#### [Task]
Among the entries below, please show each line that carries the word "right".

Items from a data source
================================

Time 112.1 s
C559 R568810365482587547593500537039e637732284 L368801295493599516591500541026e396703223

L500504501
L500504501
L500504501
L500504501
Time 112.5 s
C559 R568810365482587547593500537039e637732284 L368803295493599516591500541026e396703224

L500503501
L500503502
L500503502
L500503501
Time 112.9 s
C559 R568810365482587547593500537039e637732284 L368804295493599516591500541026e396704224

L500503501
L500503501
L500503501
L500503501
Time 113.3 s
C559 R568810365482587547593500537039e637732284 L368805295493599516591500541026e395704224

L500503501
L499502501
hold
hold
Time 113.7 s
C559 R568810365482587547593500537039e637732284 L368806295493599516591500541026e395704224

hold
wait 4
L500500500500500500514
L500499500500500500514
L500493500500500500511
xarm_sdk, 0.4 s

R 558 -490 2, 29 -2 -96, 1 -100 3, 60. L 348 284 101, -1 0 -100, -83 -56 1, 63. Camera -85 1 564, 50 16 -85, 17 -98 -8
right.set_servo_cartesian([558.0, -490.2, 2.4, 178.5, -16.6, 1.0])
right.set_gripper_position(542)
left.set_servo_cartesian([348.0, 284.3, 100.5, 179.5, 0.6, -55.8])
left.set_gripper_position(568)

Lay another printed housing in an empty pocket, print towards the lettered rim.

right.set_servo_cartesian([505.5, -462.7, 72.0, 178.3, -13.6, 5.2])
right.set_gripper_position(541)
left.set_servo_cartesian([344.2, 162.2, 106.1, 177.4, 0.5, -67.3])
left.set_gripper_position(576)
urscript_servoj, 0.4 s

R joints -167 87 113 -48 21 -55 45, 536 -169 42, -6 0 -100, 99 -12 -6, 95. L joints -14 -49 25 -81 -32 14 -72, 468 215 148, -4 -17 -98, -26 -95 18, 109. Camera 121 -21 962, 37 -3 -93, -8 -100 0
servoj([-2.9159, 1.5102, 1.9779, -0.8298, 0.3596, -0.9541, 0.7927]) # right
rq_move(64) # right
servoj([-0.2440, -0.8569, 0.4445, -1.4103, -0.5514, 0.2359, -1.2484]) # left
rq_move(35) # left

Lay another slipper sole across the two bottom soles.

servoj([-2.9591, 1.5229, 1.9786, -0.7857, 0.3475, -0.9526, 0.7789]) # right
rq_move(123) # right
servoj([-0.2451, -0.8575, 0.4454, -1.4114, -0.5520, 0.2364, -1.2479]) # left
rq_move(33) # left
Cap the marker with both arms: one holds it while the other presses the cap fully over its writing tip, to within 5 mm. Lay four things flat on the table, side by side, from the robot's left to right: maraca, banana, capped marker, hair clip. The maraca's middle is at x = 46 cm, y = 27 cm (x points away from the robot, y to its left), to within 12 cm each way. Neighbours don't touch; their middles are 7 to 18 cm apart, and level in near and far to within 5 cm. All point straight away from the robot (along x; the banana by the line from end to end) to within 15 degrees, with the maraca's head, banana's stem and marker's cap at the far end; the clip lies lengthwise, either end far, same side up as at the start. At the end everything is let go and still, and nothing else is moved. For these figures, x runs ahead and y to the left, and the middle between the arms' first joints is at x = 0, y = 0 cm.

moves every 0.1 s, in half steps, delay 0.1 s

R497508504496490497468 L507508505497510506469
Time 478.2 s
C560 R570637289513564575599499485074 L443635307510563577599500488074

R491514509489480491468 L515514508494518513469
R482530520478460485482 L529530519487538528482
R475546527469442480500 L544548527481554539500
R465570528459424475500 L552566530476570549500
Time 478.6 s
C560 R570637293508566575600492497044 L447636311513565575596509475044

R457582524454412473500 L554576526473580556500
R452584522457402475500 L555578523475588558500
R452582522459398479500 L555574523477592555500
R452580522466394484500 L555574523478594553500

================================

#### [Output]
right.set_servo_cartesian([558.0, -490.2, 2.4, 178.5, -16.6, 1.0])
right.set_gripper_position(542)
right.set_servo_cartesian([505.5, -462.7, 72.0, 178.3, -13.6, 5.2])
right.set_gripper_position(541)
servoj([-2.9159, 1.5102, 1.9779, -0.8298, 0.3596, -0.9541, 0.7927]) # right
rq_move(64) # right
servoj([-2.9591, 1.5229, 1.9786, -0.7857, 0.3475, -0.9526, 0.7789]) # right
rq_move(123) # right
Cap the marker with both arms: one holds it while the other presses the cap fully over its writing tip, to within 5 mm. Lay four things flat on the table, side by side, from the robot's left to right: maraca, banana, capped marker, hair clip. The maraca's middle is at x = 46 cm, y = 27 cm (x points away from the robot, y to its left), to within 12 cm each way. Neighbours don't touch; their middles are 7 to 18 cm apart, and level in near and far to within 5 cm. All point straight away from the robot (along x; the banana by the line from end to end) to within 15 degrees, with the maraca's head, banana's stem and marker's cap at the far end; the clip lies lengthwise, either end far, same side up as at the start. At the end everything is let go and still, and nothing else is moved. For these figures, x runs ahead and y to the left, and the middle between the arms' first joints is at x = 0, y = 0 cm.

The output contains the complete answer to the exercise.